GRL-PUL：基于图表示学习和正向无标记学习预测微生物与药物的关联。

大量研究证实，微生物在人体内广泛存在，并对人类健康产生重要影响，而药物则是一种有效的调节方法。因此，确定潜在的微生物-药物关联（MDA）至关重要。由于湿法实验存在成本高、时间长等局限性，用于二元分类任务的计算方法已成为传统实验方法的重要替代方法。由于现有数据集中没有经过验证的阴性 MDA，大多数方法都是从无标记数据中随机抽取阴性样本，这显然会导致假阴性问题。在本手稿中，我们提出了一种基于图表示学习和正向无标记学习（GRL-PUL）的新型模型，用于推断潜在的 MDAs。首先，我们通过在已知的微生物-药物双方格网络上应用加权矩阵因式分解和 PU-bagging策略来筛选可靠的阴性样本。然后，结合多模型属性，构建微生物-药物异构网络。之后，我们引入图注意自动编码器模块，这是一种结合了图卷积网络和图注意网络的编码器，可基于微生物-药物异构网络提取信息嵌入。最后，我们采用改进的随机森林作为最终分类器。在三个基准数据集上与五个基线模型的对比实验表明，我们的模型在AUC、AUPR、ACC、F1-score和MCC方面都超过了其他方法。
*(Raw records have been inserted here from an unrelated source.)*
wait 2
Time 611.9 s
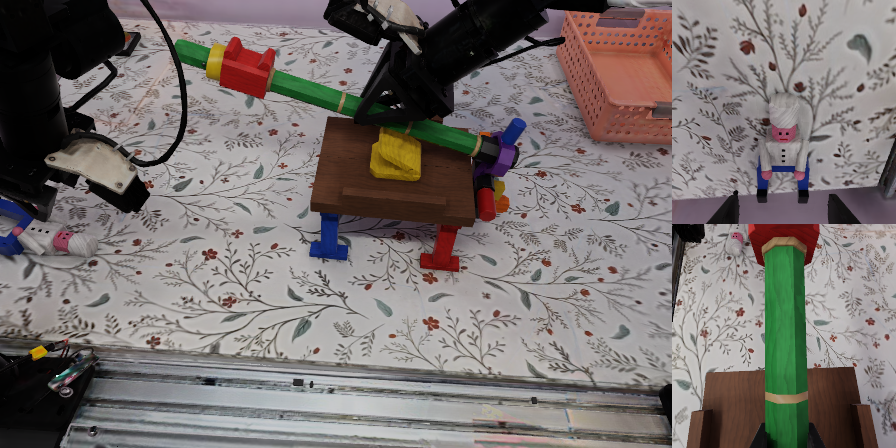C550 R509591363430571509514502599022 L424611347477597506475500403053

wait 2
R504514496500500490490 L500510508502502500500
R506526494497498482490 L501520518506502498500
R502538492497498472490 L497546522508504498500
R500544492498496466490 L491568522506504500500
此外，一些案例研究表明，GRL-PUL 可以预测潜在的 MDA。值得注意的是，我们通过将可靠的负样本选择模块移植到其他最先进的模型中，进一步验证了该模块的有效性，实验结果表明该模块能够大幅提高这些模型的预测性能。

本文章由计算机程序翻译，如有差异，请以英文原文为准。

求助全文

约1分钟内获得全文求助全文

来源期刊

Molecular omics Biochemistry, Genetics and Molecular Biology-Biochemistry

CiteScore

5.40

自引率

3.40%

发文量

期刊介绍： Molecular Omics publishes high-quality research from across the -omics sciences. Topics include, but are not limited to: -omics studies to gain mechanistic insight into biological processes – for example, determining the mode of action of a drug or the basis of a particular phenotype, such as drought tolerance -omics studies for clinical applications with validation, such as finding biomarkers for diagnostics or potential new drug targets -omics studies looking at the sub-cellular make-up of cells – for example, the subcellular localisation of certain proteins or post-translational modifications or new imaging techniques -studies presenting new methods and tools to support omics studies, including new spectroscopic/chromatographic techniques, chip-based/array technologies and new classification/data analysis techniques. New methods should be proven and demonstrate an advance in the field. Molecular Omics only accepts articles of high importance and interest that provide significant new insight into important chemical or biological problems. This could be fundamental research that significantly increases understanding or research that demonstrates clear functional benefits. Papers reporting new results that could be routinely predicted, do not show a significant improvement over known research, or are of interest only to the specialist in the area are not suitable for publication in Molecular Omics.